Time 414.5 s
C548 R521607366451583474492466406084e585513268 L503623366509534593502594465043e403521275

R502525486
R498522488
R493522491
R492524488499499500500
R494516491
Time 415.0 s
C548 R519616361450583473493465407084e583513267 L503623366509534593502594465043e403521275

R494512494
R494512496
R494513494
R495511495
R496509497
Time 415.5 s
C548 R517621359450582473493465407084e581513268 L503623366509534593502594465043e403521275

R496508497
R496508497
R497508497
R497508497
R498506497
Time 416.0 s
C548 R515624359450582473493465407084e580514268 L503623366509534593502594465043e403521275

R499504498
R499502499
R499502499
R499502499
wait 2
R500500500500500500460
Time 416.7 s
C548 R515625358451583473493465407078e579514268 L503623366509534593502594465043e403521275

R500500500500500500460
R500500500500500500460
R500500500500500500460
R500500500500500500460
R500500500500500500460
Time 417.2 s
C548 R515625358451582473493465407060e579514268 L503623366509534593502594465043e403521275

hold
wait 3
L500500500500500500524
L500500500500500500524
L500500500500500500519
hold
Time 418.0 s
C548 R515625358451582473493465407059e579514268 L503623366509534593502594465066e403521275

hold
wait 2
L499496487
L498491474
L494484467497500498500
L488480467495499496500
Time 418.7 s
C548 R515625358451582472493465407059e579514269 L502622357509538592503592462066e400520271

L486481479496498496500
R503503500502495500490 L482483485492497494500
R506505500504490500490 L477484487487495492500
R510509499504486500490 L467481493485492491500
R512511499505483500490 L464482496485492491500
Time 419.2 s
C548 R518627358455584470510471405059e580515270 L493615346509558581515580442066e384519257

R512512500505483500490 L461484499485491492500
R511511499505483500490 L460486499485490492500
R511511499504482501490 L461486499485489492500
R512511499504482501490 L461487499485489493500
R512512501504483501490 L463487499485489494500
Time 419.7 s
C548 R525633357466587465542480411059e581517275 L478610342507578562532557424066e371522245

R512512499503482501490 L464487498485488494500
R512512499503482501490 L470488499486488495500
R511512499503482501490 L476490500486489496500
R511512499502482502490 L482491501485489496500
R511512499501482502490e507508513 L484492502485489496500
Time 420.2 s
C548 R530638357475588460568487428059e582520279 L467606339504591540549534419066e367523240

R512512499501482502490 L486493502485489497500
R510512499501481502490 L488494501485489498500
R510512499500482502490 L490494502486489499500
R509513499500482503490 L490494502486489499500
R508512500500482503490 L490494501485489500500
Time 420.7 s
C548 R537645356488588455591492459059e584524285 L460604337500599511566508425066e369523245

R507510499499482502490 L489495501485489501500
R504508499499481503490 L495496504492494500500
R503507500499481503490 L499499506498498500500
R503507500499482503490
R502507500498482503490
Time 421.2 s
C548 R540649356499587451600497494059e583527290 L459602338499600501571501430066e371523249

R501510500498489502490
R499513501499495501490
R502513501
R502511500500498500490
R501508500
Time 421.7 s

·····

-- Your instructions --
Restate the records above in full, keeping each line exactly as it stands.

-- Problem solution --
Time 414.5 s
C548 R521607366451583474492466406084e585513268 L503623366509534593502594465043e403521275

R502525486
R498522488
R493522491
R492524488499499500500
R494516491
Time 415.0 s
C548 R519616361450583473493465407084e583513267 L503623366509534593502594465043e403521275

R494512494
R494512496
R494513494
R495511495
R496509497
Time 415.5 s
C548 R517621359450582473493465407084e581513268 L503623366509534593502594465043e403521275

R496508497
R496508497
R497508497
R497508497
R498506497
Time 416.0 s
C548 R515624359450582473493465407084e580514268 L503623366509534593502594465043e403521275

R499504498
R499502499
R499502499
R499502499
wait 2
R500500500500500500460
Time 416.7 s
C548 R515625358451583473493465407078e579514268 L503623366509534593502594465043e403521275

R500500500500500500460
R500500500500500500460
R500500500500500500460
R500500500500500500460
R500500500500500500460
Time 417.2 s
C548 R515625358451582473493465407060e579514268 L503623366509534593502594465043e403521275

hold
wait 3
L500500500500500500524
L500500500500500500524
L500500500500500500519
hold
Time 418.0 s
C548 R515625358451582473493465407059e579514268 L503623366509534593502594465066e403521275

hold
wait 2
L499496487
L498491474
L494484467497500498500
L488480467495499496500
Time 418.7 s
C548 R515625358451582472493465407059e579514269 L502622357509538592503592462066e400520271

L486481479496498496500
R503503500502495500490 L482483485492497494500
R506505500504490500490 L477484487487495492500
R510509499504486500490 L467481493485492491500
R512511499505483500490 L464482496485492491500
Time 419.2 s
C548 R518627358455584470510471405059e580515270 L493615346509558581515580442066e384519257

R512512500505483500490 L461484499485491492500
R511511499505483500490 L460486499485490492500
R511511499504482501490 L461486499485489492500
R512511499504482501490 L461487499485489493500
R512512501504483501490 L463487499485489494500
Time 419.7 s
C548 R525633357466587465542480411059e581517275 L478610342507578562532557424066e371522245

R512512499503482501490 L464487498485488494500
R512512499503482501490 L470488499486488495500
R511512499503482501490 L476490500486489496500
R511512499502482502490 L482491501485489496500
R511512499501482502490e507508513 L484492502485489496500
Time 420.2 s
C548 R530638357475588460568487428059e582520279 L467606339504591540549534419066e367523240

R512512499501482502490 L486493502485489497500
R510512499501481502490 L488494501485489498500
R510512499500482502490 L490494502486489499500
R509513499500482503490 L490494502486489499500
R508512500500482503490 L490494501485489500500
Time 420.7 s
C548 R537645356488588455591492459059e584524285 L460604337500599511566508425066e369523245

R507510499499482502490 L489495501485489501500
R504508499499481503490 L495496504492494500500
R503507500499481503490 L499499506498498500500
R503507500499482503490
R502507500498482503490
Time 421.2 s
C548 R540649356499587451600497494059e583527290 L459602338499600501571501430066e371523249

R501510500498489502490
R499513501499495501490
R502513501
R502511500500498500490
R501508500
Time 421.7 s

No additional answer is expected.